Let us return to what we have called the double movement. It can be personified as the action of two organizing principles in society, each of them setting itself specific institutional aims, having the support of definite social forces and using its own distinctive methods. The one was the principle of economic liberalism, aiming at the establishment of a self-regulating market, relying on the support of the trading classes, and using largely laissez-faire and free trade as its methods; the other was the principle of social protection aiming at the conservation of man and nature as well as productive organization, relying on the varying support of those most immediately affected by the deleterious action of the market—primarily, but not exclusively, the working and the landed classes—and using protective legislation, restrictive associations, and other instruments of intervention as its methods.

The emphasis on class is important. The services to society performed by the landed, the middle, and the working classes shaped the whole social history of the nineteenth century. Their part was cut out for them by their availability for the discharge of various functions that derived from the total situation of society. The middle classes were the bearers of the nascent market economy; their business interests ran, on the whole, parallel to the general interest in regard to production and employment; if business was flourishing, there was a chance of jobs for all and of rents for the owners; if markets were expanding, investments could be freely and readily made; if the trading community competed successfully with the foreigner, the currency was safe. On the other hand, the trading classes had no organ to sense the dangers involved in the exploitation of the physical strength of the worker, the destruction of family life, the devastation of neighborhoods, the denudation of forests, the pollution of rivers, the deterioration of craft standards, the disruption of folkways, and the general degradation of existence including housing and arts, as well as the innumerable forms of private and public life that do not affect profits. The middle classes fulfilled their function by developing an all but sacramental belief in the universal beneficence of profits, although this disqualified them as the keepers of other interests as vital to a good life as the furtherance of production. Here lay the chance of those classes which were not engaged in applying expensive, complicated, or specific machines to production. Roughly, to the landed aristocracy and the peasantry fell the task of safeguarding the martial qualities of the nation which continued to depend largely on men and soil, while the laboring people to a smaller or greater extent, became representatives of the common human interests that had become homeless. But at one time or another, each social class stood, even if unconsciously, for interests wider than its own.
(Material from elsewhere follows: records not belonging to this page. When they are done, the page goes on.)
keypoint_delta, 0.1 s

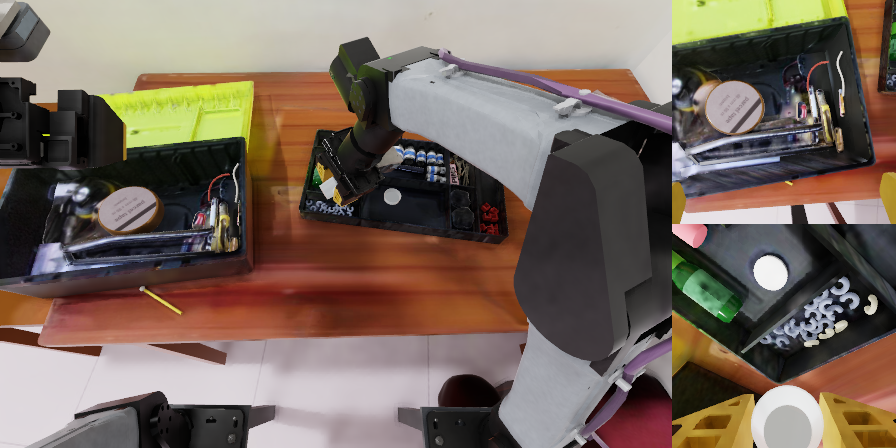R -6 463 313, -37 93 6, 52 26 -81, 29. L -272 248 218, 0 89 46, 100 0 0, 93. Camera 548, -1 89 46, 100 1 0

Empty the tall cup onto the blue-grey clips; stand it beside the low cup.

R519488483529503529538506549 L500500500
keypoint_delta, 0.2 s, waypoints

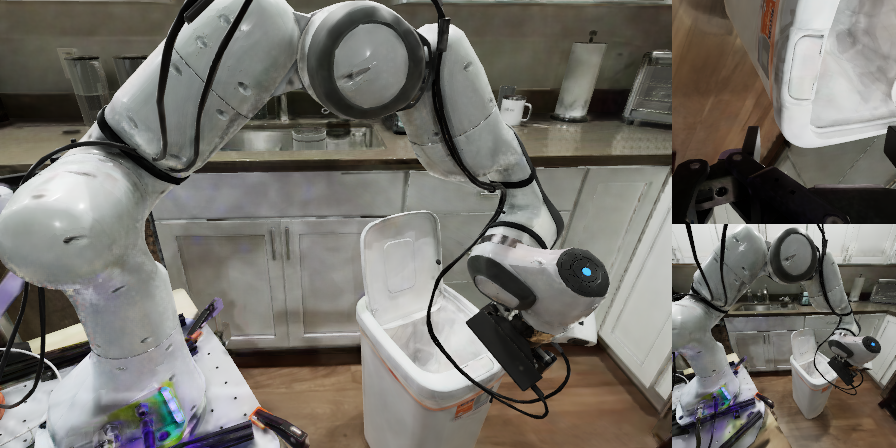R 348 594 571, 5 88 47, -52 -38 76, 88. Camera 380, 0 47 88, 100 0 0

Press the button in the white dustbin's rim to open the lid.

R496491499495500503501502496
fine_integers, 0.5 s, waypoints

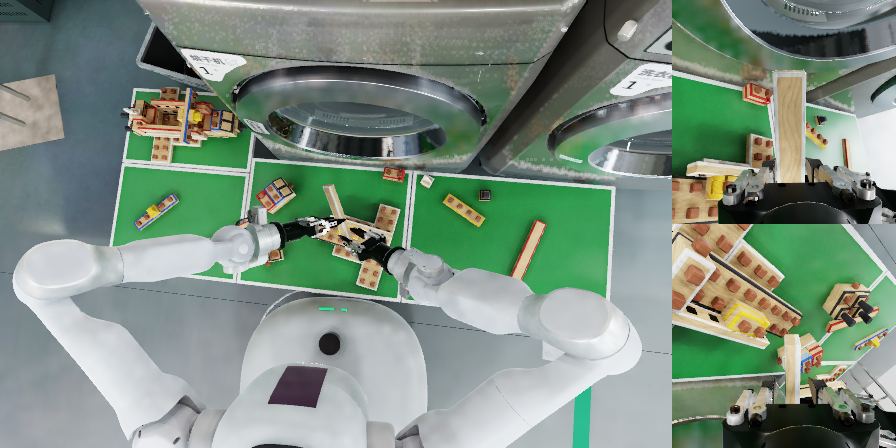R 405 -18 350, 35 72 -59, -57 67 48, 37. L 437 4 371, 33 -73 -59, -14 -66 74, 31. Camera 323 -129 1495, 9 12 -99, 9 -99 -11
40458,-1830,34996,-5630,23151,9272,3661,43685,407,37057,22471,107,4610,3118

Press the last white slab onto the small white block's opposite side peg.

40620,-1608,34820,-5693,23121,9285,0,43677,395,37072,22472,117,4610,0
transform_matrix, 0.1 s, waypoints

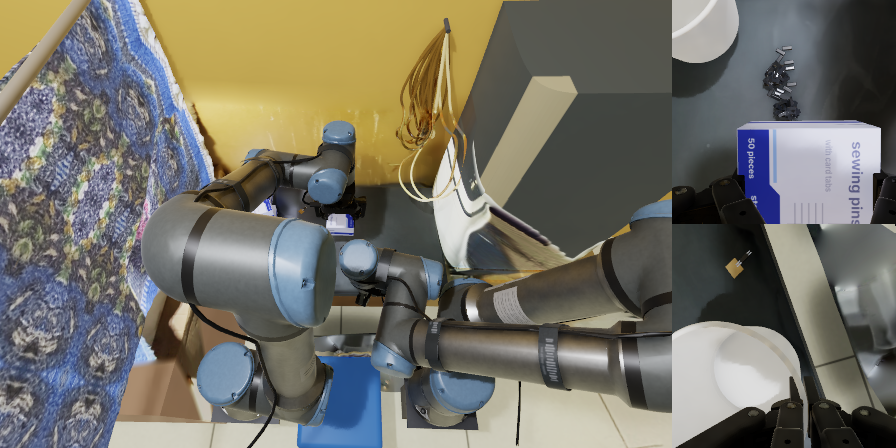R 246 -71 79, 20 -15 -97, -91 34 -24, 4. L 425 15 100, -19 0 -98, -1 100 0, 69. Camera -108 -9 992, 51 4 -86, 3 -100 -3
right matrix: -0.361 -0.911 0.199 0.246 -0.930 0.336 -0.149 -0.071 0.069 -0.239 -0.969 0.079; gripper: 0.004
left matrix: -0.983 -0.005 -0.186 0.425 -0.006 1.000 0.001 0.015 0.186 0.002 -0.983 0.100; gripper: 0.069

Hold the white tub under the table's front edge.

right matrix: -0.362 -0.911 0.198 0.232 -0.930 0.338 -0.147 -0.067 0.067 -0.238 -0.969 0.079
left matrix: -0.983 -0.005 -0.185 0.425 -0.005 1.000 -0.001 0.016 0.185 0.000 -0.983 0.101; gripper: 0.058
By the turn of the nineteenth century—universal suffrage was now fairly general—the working class was an influential factor in the state; the trading classes, on the other hand, whose sway over the legislature went no longer unchallenged, became conscious of the political power involved in their leadership in industry. This peculiar localization of influence and power caused no trouble as long as the market system continued to function without great stress and strain; but when, for inherent reasons, this was no longer the case, and tensions between the social classes developed, society itself was endangered by the fact that the contending parties were making government and business, state and industry, respectively, their strongholds. Two vital functions of society—the political and the economic—were being used and abused as weapons in a struggle for sectional interests. It was out of such a perilous deadlock that in the twentieth century the fascist crisis sprang.

From these two angles, then, we intend to outline the movement which shaped the social history of the nineteenth century. The one was given by the clash of the organizing principles of economic liberalism and social protection which led to deep-seated institutional strain; the other by the conflict of classes which, interacting with the first, turned crisis into catastrophe.